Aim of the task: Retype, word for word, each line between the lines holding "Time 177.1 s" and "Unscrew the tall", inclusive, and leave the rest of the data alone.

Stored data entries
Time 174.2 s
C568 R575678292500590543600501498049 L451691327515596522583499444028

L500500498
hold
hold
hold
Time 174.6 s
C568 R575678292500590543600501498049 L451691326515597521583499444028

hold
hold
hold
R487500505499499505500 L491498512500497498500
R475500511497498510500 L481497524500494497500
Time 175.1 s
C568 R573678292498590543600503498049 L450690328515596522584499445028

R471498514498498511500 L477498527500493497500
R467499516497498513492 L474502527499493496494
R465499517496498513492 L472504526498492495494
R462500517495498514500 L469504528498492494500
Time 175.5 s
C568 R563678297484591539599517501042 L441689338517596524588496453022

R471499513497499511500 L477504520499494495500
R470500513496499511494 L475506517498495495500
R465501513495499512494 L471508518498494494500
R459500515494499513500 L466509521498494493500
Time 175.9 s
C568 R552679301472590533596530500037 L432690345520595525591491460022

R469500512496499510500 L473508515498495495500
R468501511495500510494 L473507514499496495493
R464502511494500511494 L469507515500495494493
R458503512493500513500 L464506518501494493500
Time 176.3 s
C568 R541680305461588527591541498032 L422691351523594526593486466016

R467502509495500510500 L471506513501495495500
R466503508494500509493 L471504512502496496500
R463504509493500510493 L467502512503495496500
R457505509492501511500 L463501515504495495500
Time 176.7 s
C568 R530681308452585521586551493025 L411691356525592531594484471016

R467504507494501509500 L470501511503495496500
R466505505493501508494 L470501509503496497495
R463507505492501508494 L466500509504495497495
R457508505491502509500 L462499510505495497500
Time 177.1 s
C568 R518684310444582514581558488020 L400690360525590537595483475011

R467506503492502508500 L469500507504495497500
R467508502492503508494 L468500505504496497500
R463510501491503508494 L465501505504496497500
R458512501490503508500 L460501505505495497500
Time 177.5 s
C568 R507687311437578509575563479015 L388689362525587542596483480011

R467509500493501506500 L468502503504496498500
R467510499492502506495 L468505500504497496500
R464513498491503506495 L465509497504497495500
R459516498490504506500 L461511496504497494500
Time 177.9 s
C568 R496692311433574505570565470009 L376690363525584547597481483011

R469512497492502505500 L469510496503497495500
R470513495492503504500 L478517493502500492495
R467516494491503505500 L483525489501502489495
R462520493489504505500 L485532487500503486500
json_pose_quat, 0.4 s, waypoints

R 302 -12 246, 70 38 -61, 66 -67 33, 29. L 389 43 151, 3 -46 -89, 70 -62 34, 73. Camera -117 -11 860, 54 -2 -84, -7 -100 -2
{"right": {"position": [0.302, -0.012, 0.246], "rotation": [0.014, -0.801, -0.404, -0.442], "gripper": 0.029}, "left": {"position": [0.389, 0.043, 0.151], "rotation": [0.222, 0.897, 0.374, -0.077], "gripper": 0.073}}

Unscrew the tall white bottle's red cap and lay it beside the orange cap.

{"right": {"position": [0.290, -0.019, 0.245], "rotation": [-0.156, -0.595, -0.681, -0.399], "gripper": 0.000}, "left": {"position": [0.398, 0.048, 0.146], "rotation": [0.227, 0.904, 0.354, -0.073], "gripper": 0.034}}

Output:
Time 177.1 s
C568 R518684310444582514581558488020 L400690360525590537595483475011

R467506503492502508500 L469500507504495497500
R467508502492503508494 L468500505504496497500
R463510501491503508494 L465501505504496497500
R458512501490503508500 L460501505505495497500
Time 177.5 s
C568 R507687311437578509575563479015 L388689362525587542596483480011

R467509500493501506500 L468502503504496498500
R467510499492502506495 L468505500504497496500
R464513498491503506495 L465509497504497495500
R459516498490504506500 L461511496504497494500
Time 177.9 s
C568 R496692311433574505570565470009 L376690363525584547597481483011

R469512497492502505500 L469510496503497495500
R470513495492503504500 L478517493502500492495
R467516494491503505500 L483525489501502489495
R462520493489504505500 L485532487500503486500
json_pose_quat, 0.4 s, waypoints

R 302 -12 246, 70 38 -61, 66 -67 33, 29. L 389 43 151, 3 -46 -89, 70 -62 34, 73. Camera -117 -11 860, 54 -2 -84, -7 -100 -2
{"right": {"position": [0.302, -0.012, 0.246], "rotation": [0.014, -0.801, -0.404, -0.442], "gripper": 0.029}, "left": {"position": [0.389, 0.043, 0.151], "rotation": [0.222, 0.897, 0.374, -0.077], "gripper": 0.073}}

Unscrew the tall white bottle's red cap and lay it beside the orange cap.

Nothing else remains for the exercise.